La denuncia dell'associazione: «Provvedimento che viola il piano provinciale solo per assicurare più prede ai cacciatori. Inviata una diffida al presidente Zaia per il ritiro immediato dei documenti»

«Non c’è nulla di più normale di un predatore, come la volpe, che si ciba delle sue prede in un ambiente selvatico. Ma nel mondo della caccia questa “normalità” non è per nulla tollerabile, soprattutto quando le prede sono fagiani e lepri che i cacciatori acquistano per poi potergli sparare dopo averli immessi sul territorio reso oramai sterile dalla loro sanguinaria passione».

Lav Treviso, associazione animalista da anni impegnata nel territorio, attacca duramente le autorizzazioni rilasciate dalla Regione Veneto per dare risposta alle richieste dei cacciatori. I due provvedimenti, sottoscritti da Pietro Salvatori, direttore di Agroambiente, danno di fatto il via libera all'uccisione delle volpi presenti in due aziende faunistico venatorie della provincia di Treviso. Secondo Lav Treviso, inoltre, i due atti amministrativi sarebbero gravati da importanti violazioni del piano provinciale di controllo delle volpi e del correlato parere rilasciato da Ispra, il massimo istituto scientifico nazionale per la fauna selvatica.

Il commento

«Sulla base dei documenti in nostro possesso l’uccisione delle volpi è del tutto illegittima - spiega Mara Garbuio, responsabile della sede Lav di Treviso - per questo motivo abbiamo inviato una diffida al presidente Zaia, con la richiesta di ritiro immediato delle due autorizzazioni.
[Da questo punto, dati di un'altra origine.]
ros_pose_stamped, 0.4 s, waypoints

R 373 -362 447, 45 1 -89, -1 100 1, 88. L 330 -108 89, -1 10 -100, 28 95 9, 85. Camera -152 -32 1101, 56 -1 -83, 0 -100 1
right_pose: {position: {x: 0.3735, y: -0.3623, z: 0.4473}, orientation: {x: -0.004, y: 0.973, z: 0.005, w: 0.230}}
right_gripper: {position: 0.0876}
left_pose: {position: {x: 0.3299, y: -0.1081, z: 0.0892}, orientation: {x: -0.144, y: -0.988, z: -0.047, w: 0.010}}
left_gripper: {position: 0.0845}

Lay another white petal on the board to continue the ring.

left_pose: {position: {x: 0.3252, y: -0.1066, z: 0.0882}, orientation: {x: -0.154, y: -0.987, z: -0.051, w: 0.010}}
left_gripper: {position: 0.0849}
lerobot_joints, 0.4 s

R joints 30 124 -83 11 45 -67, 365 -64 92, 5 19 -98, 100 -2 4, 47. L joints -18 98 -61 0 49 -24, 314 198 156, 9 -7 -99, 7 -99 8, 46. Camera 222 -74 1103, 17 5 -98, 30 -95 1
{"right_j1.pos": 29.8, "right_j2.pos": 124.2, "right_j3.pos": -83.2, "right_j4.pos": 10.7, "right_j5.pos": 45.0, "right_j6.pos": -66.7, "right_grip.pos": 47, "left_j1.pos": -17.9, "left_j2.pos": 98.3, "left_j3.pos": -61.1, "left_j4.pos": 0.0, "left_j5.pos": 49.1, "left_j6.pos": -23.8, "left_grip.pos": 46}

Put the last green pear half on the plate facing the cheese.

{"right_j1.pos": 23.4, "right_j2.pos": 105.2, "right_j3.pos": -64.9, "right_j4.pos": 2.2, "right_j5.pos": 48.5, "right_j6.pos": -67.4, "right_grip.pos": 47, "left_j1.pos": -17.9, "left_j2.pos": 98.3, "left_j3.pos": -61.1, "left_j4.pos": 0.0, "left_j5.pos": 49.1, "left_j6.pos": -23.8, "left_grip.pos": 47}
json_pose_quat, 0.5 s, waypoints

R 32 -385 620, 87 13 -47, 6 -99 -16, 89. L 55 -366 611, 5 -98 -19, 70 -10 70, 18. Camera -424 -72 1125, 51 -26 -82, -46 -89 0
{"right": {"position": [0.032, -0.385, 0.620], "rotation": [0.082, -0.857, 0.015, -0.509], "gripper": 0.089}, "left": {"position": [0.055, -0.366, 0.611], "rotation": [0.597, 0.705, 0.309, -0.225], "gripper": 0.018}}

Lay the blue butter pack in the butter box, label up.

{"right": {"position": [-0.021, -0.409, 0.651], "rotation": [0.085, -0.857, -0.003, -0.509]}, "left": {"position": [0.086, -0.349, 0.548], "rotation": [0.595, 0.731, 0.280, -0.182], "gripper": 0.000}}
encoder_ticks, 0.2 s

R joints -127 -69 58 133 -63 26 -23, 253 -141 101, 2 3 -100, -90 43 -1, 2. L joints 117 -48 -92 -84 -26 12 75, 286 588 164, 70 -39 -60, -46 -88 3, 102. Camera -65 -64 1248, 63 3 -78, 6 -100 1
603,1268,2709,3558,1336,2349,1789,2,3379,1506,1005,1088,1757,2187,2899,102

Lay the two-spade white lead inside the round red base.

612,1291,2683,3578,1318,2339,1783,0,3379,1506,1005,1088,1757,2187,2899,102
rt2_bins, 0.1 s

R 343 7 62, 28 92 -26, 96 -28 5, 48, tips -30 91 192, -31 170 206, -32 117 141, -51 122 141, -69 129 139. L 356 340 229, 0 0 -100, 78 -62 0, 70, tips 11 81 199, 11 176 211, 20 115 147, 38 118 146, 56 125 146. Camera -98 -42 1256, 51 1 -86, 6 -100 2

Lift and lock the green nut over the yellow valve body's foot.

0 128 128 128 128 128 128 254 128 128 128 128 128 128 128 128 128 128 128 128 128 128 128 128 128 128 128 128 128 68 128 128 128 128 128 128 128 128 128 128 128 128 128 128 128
Uccidere illegalmente gli animali selvatici per soddisfare i desideri dei cacciatori, oltre che essere crudele e inaccettabile in un Paese civile, comporta un grave danno economico all’erario, in quanto la fauna selvatica costituisce patrimonio indisponibile dello Stato». Sempre su denuncia della Lav, nel 2018, il presidente della Provincia di Bolzano e il suo dirigente dell’Ufficio caccia, erano stati condannati dalla Corte dei Conti al pagamento di una sanzione pari a quasi un milione di euro proprio per avere concesso l’uccisione di fauna selvatica in violazione delle norme nazionali. «Se le due autorizzazioni rilasciate dalla Regione non saranno ritirate - conclude Lav Treviso - siamo pronti a denunciare anche in questo caso l’accaduto alla Corte dei Conti: non è tollerabile che i nostri amministratori decidano la vita e la morte degli animali a esclusivo beneficio dei cacciatori e della loro assurda passione».